Now when I say that these outfits aren't aligning their practices with being able to revive their customers, I mean that they are performing sub-optimal perfusions. Rarely are they hiring Certified Clinical Perfusionists. I've read their accounts of their support teams being in a funeral home struggling for over an hour to find the femoral artery to perform a perfusion, when CCP's in life-saving situations do this kind of thing in minutes, doing a coronary artery perfusion, a superior location to perfuse but requiring more skill and time. Ridiculous, little more than medical theater.
This is absolute nonsense. There no fewer than four falsehoods in that paragraph.
1) CCPs don't perform femoral cannulations. They have no surgical skills at all. They run the machines used to perform clinical perfusions. Surgeons do vascular access and cannulation.
2) Cardiopulmonary bypass is very rarely used in time-sensitive situations in clinical medicine. When it is used to treat cardiac arrest, the vascular access route used is femoral, just like field cryonics. Surgeons of other specialists who can do percutaneous femoral cannulation fast enough to save the life of someone in cardiac arrest are rare, and virtually unavailable for something like cryonics. Hiring such a surgeon full-time would cost more than anyone in cryonics could pay, and they would quickly lose their skills from lack of practice because cryonics cases are so infrequent. The best bet is to try and hire surgeons on contract, train other specialists to do the surgery, or use morticians if they are the only help available, all of which cryonics does.
3) Most cannulations done in clinical medicine are not time-sensitive. They are done as part of elective surgeries on patients WHOSE HEARTS ARE BEATING during vascular access surgery and cannulation, and for whom there is therefore no time urgency, certainly not the urgency of someone in cardiac arrest.
4) In the operating room at Alcor, Alcor does use the thoracic route and cannulates the aorta and right heart. As previously explained, these techniques were developed at Alcor by a researcher from a major university cardiothoracic research lab, and who used to himself teach cardiothoracic surgeons. That very same person, Jerry Leaf, did the surgery on the Dora Kent case that you wrote about. (Incidentally, there is difference between saying you think somebody committed a crime vs. saying that they actually committed a crime. Look up "defamation per se".)
In response to the narrative of alleged under-utilization of medical professionals in cryonics, I recently wrote the following elsewhere.
Except for the very small number of people who choose to sign up for it, practically no one values or cares about cryonics. No one takes the time to learn its premises, its history, the technologies it's predicated upon, or what technical elements will ultimately determine its success or failure. There are no schools or generally-recognized standards. No one cares. This includes mainstream medicine and mortuary science.

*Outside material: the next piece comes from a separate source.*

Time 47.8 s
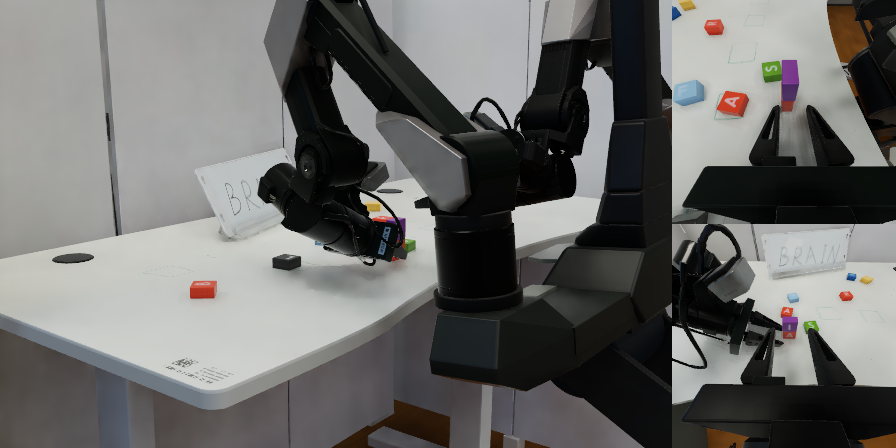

Against this backdrop, it's not credible that there is a conspiracy among cryonics companies-- companies run by people who want cryonics for themselves --to suppress a tide of experts who could easily step in and do cryonics better. There is no corps of knowledgeable physicians or morticians ready and able to deliver cryonics services that is being displaced by incompetent lay people.
So what do cryonics organizations do? They train lay people and Emergency Medical Technicians to do tasks suited to those levels of expertise. They use morticians to help with some aspects of cases, including vascular cannulation. They contract with sympathetic medical professionals who help with expertise-intensive aspects of cryonics cases when they can, ideally multiple professionals for redundancy. They hire full-time medical professionals for certain roles when they can afford to do so, and when candidates can be found. Or they allow their members to contract with companies, like SA, who do the above.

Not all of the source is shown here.